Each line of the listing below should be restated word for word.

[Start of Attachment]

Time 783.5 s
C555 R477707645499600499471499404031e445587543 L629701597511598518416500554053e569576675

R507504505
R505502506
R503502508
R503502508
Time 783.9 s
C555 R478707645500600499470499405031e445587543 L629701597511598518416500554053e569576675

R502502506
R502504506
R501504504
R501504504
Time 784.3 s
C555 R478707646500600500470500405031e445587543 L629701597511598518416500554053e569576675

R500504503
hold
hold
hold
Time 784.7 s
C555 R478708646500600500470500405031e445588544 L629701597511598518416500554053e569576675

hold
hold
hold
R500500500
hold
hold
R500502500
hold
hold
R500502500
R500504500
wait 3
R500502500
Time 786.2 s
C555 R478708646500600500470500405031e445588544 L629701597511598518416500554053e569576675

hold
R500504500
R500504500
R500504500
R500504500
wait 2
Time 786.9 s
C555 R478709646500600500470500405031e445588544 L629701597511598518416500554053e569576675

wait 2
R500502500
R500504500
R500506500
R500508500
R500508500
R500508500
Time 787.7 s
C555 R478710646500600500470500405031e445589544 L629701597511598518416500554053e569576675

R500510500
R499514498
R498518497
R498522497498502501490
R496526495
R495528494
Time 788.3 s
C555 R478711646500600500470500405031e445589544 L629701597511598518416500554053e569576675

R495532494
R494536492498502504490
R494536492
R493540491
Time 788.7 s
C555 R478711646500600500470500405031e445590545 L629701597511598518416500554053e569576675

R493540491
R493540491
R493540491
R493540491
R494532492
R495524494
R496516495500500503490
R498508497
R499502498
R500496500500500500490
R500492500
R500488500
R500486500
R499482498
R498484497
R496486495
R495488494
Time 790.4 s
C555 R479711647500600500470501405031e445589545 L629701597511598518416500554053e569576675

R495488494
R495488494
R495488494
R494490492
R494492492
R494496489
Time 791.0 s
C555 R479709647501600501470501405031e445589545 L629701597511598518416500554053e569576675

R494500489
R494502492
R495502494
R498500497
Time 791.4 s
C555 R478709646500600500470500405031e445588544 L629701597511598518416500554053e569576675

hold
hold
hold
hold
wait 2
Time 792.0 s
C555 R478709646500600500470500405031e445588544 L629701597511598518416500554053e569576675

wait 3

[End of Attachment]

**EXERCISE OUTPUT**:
Time 783.5 s
C555 R477707645499600499471499404031e445587543 L629701597511598518416500554053e569576675

R507504505
R505502506
R503502508
R503502508
Time 783.9 s
C555 R478707645500600499470499405031e445587543 L629701597511598518416500554053e569576675

R502502506
R502504506
R501504504
R501504504
Time 784.3 s
C555 R478707646500600500470500405031e445587543 L629701597511598518416500554053e569576675

R500504503
hold
hold
hold
Time 784.7 s
C555 R478708646500600500470500405031e445588544 L629701597511598518416500554053e569576675

hold
hold
hold
R500500500
hold
hold
R500502500
hold
hold
R500502500
R500504500
wait 3
R500502500
Time 786.2 s
C555 R478708646500600500470500405031e445588544 L629701597511598518416500554053e569576675

hold
R500504500
R500504500
R500504500
R500504500
wait 2
Time 786.9 s
C555 R478709646500600500470500405031e445588544 L629701597511598518416500554053e569576675

wait 2
R500502500
R500504500
R500506500
R500508500
R500508500
R500508500
Time 787.7 s
C555 R478710646500600500470500405031e445589544 L629701597511598518416500554053e569576675

R500510500
R499514498
R498518497
R498522497498502501490
R496526495
R495528494
Time 788.3 s
C555 R478711646500600500470500405031e445589544 L629701597511598518416500554053e569576675

R495532494
R494536492498502504490
R494536492
R493540491
Time 788.7 s
C555 R478711646500600500470500405031e445590545 L629701597511598518416500554053e569576675

R493540491
R493540491
R493540491
R493540491
R494532492
R495524494
R496516495500500503490
R498508497
R499502498
R500496500500500500490
R500492500
R500488500
R500486500
R499482498
R498484497
R496486495
R495488494
Time 790.4 s
C555 R479711647500600500470501405031e445589545 L629701597511598518416500554053e569576675

R495488494
R495488494
R495488494
R494490492
R494492492
R494496489
Time 791.0 s
C555 R479709647501600501470501405031e445589545 L629701597511598518416500554053e569576675

R494500489
R494502492
R495502494
R498500497
Time 791.4 s
C555 R478709646500600500470500405031e445588544 L629701597511598518416500554053e569576675

hold
hold
hold
hold
wait 2
Time 792.0 s
C555 R478709646500600500470500405031e445588544 L629701597511598518416500554053e569576675

wait 3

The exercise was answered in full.